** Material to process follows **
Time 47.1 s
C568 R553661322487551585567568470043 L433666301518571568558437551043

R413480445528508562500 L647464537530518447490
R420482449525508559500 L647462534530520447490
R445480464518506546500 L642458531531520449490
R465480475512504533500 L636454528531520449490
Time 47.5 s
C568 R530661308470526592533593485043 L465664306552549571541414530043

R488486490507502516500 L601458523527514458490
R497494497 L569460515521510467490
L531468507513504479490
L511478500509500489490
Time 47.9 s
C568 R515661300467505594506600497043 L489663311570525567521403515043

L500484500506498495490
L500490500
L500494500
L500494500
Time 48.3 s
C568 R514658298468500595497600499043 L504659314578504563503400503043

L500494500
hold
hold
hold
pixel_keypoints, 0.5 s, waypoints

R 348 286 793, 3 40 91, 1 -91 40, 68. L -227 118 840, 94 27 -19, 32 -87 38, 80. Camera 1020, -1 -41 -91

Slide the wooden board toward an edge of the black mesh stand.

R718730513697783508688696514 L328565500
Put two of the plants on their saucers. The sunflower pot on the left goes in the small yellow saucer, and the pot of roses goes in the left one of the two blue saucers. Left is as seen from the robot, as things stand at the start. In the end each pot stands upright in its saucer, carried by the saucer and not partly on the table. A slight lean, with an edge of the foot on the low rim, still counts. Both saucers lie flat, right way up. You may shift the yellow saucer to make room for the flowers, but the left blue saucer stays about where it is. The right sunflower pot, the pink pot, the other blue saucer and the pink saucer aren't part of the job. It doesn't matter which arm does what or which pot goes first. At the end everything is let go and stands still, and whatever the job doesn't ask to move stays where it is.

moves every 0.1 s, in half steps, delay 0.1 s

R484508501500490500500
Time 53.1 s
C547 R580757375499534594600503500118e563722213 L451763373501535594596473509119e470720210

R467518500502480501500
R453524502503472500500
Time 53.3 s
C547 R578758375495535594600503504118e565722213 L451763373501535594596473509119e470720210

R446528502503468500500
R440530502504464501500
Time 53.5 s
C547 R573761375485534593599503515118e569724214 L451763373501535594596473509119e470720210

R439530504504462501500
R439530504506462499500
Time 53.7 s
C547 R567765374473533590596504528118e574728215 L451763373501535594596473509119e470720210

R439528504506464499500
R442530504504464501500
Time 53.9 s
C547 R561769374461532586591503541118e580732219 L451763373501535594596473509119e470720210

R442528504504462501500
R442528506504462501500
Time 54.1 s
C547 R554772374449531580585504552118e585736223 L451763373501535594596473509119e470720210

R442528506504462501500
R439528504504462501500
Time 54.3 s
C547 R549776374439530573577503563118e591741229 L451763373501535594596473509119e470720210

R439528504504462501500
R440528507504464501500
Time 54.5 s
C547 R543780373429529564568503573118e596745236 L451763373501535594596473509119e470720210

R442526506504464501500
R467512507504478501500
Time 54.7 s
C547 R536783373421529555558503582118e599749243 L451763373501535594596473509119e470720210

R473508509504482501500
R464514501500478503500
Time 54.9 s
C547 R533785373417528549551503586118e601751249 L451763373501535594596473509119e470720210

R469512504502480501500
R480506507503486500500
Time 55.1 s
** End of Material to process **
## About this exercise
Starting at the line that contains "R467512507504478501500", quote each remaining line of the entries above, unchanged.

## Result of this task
R467512507504478501500
Time 54.7 s
C547 R536783373421529555558503582118e599749243 L451763373501535594596473509119e470720210

R473508509504482501500
R464514501500478503500
Time 54.9 s
C547 R533785373417528549551503586118e601751249 L451763373501535594596473509119e470720210

R469512504502480501500
R480506507503486500500
Time 55.1 s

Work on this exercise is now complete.